The teacher probably expects him to know about significant digits. For example adding 19.6 meters to the radius of the earth makes no difference since the radius of the earth isn’t given to that accuracy.
Nitpick: Centripetal force is not in any sense fictitious. It’s just any force, of any nature, that happens to be causing some object to change its direction of motion. It points towards the center of curvature of the trajectory. Centrifugal force, by contrast, is the label given to the “fictitious” force which, in a rotating reference frame, pulls objects out away from the center. Despite the “fictitious” label, it’s still perfectly fine to use it, as long as you’re in the rotating reference frame.
The way my kid’s textbook puts it though is to remember that there actually is no force pushing away from the center: there is inertia that would have you continue at a tangent to the curve (i.e. in a straight line forward) if not for the centripetal force being applied that kept the object traveling in the curve.
Just woke him up early to review these two with him. Thanks and “Ah!” from him as well. I’m sure he’ll do fine on the test. His response to my “Damn Newton was smart” line however was “Yeah, but he was an asshole.”
Number 3 son … his younger sister is 6 years his junior and we’ll see if I have to relearn physics again in a few years! (I do hope some money for her college tuition appears out of the quantum foam.)

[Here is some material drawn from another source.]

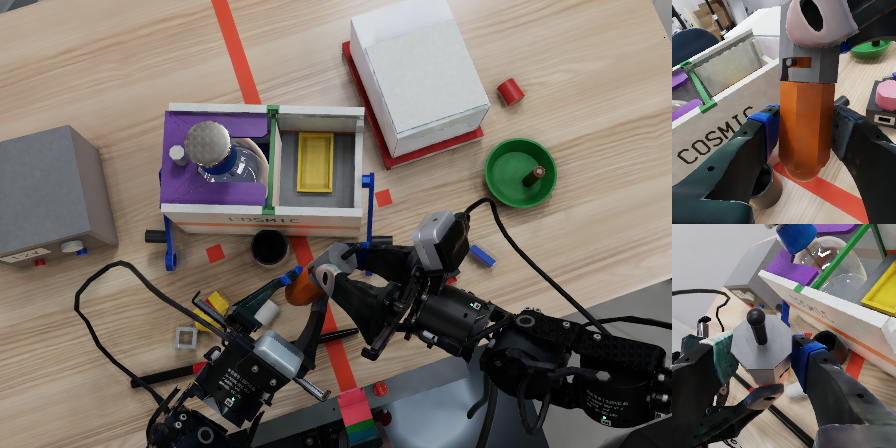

Tell your son to writ: “F = ma” at the top of his test paper, and whenever he gets stuck, look at that equation. I only half-kid about that. You’d be surprised how many times that works!
Now the task is helping him deal with getting the dreaded waitlist response from three schools over the past 24 hours … he’s already been accepted to three, including one that I am pretty sure he’d be very happy to go to and happy at, and he has his very top choices yet to give their responses. I am going to try to get him to understand that it’s a crapshoot and one school’s answer is not very predictive of what the other ones he has yet to hear from will say and that even if he is rejected from all the other programs he applied to he’s got a great choice for him in the bag; his ego will have to deal.